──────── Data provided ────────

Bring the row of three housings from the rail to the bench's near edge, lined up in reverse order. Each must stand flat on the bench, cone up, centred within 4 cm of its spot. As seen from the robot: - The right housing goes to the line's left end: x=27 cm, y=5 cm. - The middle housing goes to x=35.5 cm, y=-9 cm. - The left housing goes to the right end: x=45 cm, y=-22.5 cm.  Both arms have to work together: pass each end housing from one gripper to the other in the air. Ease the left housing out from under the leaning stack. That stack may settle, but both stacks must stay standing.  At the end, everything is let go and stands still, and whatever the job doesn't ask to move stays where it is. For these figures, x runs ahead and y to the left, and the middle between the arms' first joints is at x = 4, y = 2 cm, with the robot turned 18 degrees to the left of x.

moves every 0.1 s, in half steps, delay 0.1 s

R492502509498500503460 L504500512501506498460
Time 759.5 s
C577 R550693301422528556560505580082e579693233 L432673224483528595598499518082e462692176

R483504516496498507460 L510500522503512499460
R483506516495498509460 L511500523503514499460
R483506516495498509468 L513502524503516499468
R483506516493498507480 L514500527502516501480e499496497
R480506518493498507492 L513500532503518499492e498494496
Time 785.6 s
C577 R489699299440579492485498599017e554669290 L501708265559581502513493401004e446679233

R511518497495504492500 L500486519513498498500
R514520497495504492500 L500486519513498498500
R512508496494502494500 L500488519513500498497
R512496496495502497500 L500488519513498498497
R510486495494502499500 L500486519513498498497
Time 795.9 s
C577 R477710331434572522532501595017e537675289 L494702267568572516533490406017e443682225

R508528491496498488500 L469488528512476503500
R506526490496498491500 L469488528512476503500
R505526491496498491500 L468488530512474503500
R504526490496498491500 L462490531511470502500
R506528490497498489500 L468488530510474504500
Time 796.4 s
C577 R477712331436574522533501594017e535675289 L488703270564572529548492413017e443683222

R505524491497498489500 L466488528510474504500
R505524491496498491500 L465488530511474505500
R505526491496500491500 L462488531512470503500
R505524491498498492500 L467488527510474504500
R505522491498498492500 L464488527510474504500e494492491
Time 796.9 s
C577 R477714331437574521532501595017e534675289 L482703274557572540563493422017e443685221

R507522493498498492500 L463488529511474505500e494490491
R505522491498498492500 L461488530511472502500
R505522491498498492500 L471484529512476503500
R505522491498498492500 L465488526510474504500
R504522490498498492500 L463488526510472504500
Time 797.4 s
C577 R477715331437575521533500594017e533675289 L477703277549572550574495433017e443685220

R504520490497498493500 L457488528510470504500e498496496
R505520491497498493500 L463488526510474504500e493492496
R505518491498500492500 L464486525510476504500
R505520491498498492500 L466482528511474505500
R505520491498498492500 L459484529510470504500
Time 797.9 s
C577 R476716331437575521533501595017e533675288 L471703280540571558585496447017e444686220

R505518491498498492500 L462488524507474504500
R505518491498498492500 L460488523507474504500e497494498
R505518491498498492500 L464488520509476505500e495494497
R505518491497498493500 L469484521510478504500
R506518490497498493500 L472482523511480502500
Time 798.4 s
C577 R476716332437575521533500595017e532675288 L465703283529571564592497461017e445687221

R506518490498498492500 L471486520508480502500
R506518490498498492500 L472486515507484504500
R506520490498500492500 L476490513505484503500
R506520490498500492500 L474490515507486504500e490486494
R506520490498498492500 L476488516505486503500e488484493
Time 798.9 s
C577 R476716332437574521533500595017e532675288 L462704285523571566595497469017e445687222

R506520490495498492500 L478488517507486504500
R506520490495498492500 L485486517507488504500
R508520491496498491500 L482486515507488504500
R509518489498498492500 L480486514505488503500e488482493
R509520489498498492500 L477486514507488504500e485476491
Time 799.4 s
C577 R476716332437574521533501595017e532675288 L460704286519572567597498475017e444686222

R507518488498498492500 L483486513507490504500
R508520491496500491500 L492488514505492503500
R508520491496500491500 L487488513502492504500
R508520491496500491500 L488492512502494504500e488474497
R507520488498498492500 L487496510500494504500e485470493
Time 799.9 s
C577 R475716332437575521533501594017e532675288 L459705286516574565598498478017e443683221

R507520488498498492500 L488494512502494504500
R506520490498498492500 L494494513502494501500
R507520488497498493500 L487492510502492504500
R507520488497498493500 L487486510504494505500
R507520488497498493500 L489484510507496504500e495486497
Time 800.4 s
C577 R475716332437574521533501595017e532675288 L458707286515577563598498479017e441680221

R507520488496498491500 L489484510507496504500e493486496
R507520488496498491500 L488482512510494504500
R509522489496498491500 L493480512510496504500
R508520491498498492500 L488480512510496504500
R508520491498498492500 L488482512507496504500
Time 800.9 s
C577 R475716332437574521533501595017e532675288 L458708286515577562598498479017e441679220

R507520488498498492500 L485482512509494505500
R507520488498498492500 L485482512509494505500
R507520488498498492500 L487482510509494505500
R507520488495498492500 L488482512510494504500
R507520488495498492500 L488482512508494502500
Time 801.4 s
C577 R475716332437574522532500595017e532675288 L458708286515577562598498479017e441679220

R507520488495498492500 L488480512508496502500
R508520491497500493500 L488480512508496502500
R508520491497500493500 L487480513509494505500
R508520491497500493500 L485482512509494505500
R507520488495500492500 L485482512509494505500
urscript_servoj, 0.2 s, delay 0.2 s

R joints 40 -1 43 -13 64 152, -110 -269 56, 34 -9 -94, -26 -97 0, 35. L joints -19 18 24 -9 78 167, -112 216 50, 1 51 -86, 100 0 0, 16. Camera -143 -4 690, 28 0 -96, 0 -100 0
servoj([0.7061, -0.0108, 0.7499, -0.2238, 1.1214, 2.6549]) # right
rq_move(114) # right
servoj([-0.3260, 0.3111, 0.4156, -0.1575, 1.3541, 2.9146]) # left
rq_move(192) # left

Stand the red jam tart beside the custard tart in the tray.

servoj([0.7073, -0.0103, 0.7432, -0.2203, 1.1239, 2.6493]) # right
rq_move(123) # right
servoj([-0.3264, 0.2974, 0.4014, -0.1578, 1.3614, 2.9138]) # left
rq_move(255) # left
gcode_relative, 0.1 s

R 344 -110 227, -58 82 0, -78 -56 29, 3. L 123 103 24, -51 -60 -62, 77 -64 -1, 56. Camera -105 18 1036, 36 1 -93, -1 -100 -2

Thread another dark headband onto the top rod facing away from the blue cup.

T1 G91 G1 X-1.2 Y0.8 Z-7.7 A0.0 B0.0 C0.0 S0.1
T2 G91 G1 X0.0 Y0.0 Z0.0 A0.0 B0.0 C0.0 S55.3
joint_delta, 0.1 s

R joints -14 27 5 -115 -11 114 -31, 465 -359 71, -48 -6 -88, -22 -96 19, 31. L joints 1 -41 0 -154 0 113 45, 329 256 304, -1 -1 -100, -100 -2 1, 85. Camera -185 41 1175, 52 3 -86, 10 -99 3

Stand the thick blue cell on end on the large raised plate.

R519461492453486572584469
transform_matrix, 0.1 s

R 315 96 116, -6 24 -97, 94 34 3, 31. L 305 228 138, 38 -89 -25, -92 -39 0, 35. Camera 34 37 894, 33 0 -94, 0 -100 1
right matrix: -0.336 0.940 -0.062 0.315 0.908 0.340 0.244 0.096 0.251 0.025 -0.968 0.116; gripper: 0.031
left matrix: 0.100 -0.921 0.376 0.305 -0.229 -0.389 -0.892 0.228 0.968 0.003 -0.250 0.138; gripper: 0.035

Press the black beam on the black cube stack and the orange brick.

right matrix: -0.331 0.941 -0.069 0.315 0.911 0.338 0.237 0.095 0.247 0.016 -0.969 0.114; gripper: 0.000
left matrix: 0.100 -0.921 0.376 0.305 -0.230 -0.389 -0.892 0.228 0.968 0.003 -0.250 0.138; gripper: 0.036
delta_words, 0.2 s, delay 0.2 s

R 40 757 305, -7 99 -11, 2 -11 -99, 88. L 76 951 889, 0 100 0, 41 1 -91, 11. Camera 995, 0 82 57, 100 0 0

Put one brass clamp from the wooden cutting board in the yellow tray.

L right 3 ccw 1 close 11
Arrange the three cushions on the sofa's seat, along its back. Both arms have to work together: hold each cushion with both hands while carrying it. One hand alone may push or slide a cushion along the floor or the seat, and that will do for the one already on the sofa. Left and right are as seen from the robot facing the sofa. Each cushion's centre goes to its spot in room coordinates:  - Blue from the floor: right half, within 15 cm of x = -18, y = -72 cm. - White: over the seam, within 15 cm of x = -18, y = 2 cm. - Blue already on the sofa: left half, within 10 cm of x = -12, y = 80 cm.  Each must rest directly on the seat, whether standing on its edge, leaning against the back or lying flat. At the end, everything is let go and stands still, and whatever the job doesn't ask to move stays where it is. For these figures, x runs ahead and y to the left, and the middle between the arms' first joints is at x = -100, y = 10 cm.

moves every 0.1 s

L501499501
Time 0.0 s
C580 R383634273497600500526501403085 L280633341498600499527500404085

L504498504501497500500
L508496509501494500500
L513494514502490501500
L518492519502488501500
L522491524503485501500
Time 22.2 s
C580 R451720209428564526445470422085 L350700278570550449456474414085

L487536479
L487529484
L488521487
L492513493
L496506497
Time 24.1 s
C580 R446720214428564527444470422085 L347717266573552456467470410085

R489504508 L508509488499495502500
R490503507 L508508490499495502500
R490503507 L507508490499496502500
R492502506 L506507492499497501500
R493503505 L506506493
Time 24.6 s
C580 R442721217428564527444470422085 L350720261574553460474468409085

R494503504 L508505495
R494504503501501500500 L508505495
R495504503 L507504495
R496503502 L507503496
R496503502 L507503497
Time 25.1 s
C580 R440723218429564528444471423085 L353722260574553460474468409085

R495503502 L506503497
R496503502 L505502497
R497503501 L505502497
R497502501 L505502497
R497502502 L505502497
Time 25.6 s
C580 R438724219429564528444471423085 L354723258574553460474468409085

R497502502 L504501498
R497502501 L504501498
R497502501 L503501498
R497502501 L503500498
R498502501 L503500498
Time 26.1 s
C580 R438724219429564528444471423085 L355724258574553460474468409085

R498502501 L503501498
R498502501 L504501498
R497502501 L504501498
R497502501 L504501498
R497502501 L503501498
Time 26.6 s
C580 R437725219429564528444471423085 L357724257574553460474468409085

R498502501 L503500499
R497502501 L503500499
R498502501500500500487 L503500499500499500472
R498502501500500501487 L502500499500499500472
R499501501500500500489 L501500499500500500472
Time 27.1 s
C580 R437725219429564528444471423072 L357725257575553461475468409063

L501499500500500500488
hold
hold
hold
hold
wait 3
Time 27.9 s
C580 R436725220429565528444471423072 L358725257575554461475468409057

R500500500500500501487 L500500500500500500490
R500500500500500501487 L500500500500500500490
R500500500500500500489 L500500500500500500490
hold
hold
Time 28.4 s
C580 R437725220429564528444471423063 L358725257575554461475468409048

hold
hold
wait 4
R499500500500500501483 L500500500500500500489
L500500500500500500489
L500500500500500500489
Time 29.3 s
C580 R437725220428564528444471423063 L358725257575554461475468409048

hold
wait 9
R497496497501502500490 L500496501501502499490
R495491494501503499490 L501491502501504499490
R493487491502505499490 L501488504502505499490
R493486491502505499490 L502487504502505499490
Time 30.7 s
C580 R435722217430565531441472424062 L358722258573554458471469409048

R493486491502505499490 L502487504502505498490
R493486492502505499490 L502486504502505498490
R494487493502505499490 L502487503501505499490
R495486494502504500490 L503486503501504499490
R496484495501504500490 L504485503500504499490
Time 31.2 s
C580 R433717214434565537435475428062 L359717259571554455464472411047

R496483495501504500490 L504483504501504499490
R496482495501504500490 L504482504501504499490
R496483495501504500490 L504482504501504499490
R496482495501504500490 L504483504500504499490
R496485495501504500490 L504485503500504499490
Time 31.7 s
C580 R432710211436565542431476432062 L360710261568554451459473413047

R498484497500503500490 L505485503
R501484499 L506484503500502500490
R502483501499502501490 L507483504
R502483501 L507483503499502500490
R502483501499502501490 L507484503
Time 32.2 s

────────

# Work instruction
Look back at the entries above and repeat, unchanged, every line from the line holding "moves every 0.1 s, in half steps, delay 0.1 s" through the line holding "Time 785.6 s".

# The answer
moves every 0.1 s, in half steps, delay 0.1 s

R492502509498500503460 L504500512501506498460
Time 759.5 s
C577 R550693301422528556560505580082e579693233 L432673224483528595598499518082e462692176

R483504516496498507460 L510500522503512499460
R483506516495498509460 L511500523503514499460
R483506516495498509468 L513502524503516499468
R483506516493498507480 L514500527502516501480e499496497
R480506518493498507492 L513500532503518499492e498494496
Time 785.6 s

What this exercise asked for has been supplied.